В тот день мне ставили банки, потом я, измученный, лежал спокойно, ничего не чувствуя. По временам думал, что, наверное, умру, но это меня не трогало, так же как не трогало все, что происходило вокруг. Быть может, во время тяжелой болезни, если даже человек в памяти, он не способен отличать важное от неважного, и внимание его почему-то привлекают разные мелочи. Меня в тот день, кроме шевелюры доктора, занимало главным образом щелканье верхней и нижней задвижек у двери в соседний номер, куда перебралась Клара. Помню, я глаз не спускал с этой двери, как будто ожидал, что, когда она откроется, произойдет что-то очень для меня интересное.
Скоро пришел фельдшер, который должен был за мной ухаживать под надзором Клары. Он заговорил со мной, но Клара приказала ему молчать…
Бросаю писать — меня это еще очень утомляет.
16 октября
Болезнь ослабила нервное напряжение, в котором я жил. Меня уже не томит прежнее беспокойство, и только хочется, чтобы Клара вернулась поскорее. Я не тоскую по ней, это только эгоизм больного, который понимает, что ничто не заменит ему ее нежной заботливости. Я знаю, что Клара больше не будет жить здесь в отеле, рядом со мной, но все равно — ее присутствие меня поддержало бы. Слабость и беспомощность заставляют меня тянуться к моей покровительнице, как ребенок тянется к матери. Я убежден, что никакая другая женщина не сделала бы для меня того, что Клара, ни одна не пожертвовала бы приличиями, чтобы спасти человека. Думаю об этом с горечью, и в мыслях у меня одно имя… Но эти мысли лучше гнать от себя, нет сил с ними справиться… Клара спала, не раздеваясь, на диване в соседней комнате. Дверь она оставляла открытой, и стоило мне шевельнуться, как она оказывалась у моей постели. По ночам, открывая глаза, я видел, как она сидит, склонившись надо мной, растрепанная, утомленная, моргая красными от бессонницы веками. Она сама давала мне лекарства, сама приподнимала меня, поправляла подушки. Когда я, приходя в себя, пытался ее благодарить, она прикладывала палец к губам, напоминая этим, что доктор запретил мне разговаривать. Не знаю уж, сколько ночей она не спала. Она была так переутомлена, что днем, сидя в кресле у моей кровати, иногда засыпала, не докончив фразы. Проснется, улыбнется мне — и опять дремлет.
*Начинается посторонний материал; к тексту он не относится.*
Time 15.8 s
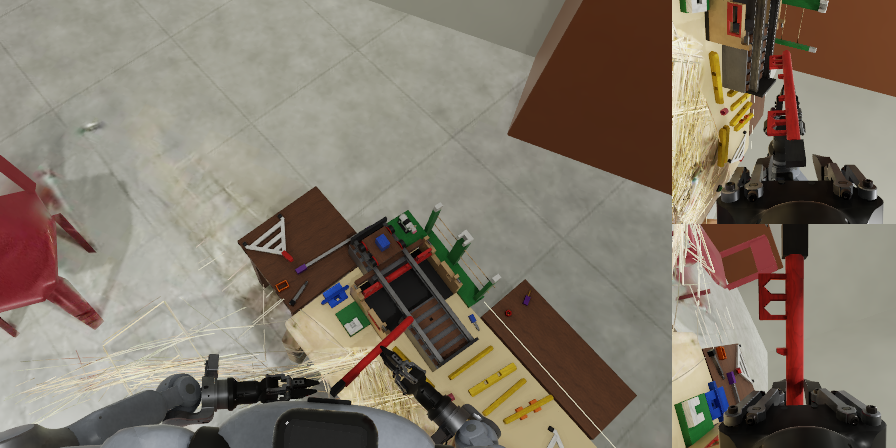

По ночам она, чтобы не заснуть, иногда долго ходила у себя в комнате из угла в угол, но так бесшумно, что я и не знал бы этого, если бы в открытую дверь не видел, как ее тень мелькает на стене. Раз, когда она сидела подле меня, я, не зная, как выразить свою благодарность, поднес к губам ее руку, а она стремительно нагнулась и поцеловала мою, раньше чем я успел ее отдернуть. Признаюсь, я не всегда помнил, чем я ей обязан. Больного всякая мелочь раздражает — и меня раздражал высокий рост Клары. Я даже вроде как досадовал на нее за то, что она не такая, как Анелька. Объяснялось это, вероятно, тем, что я давно уже привык ценить только красоту и изящество такого типа, как у Анельки. Иногда я, с тайным раздражением глядя на Клару, ловил себя на престранной мысли, что красота Клары — не дар природы или расы, а счастливая случайность. Впрочем, не раз красивые женские лица производили на меня именно такое впечатление. В красоте есть оттенки, которые улавливаются только очень утонченными и впечатлительными нервами.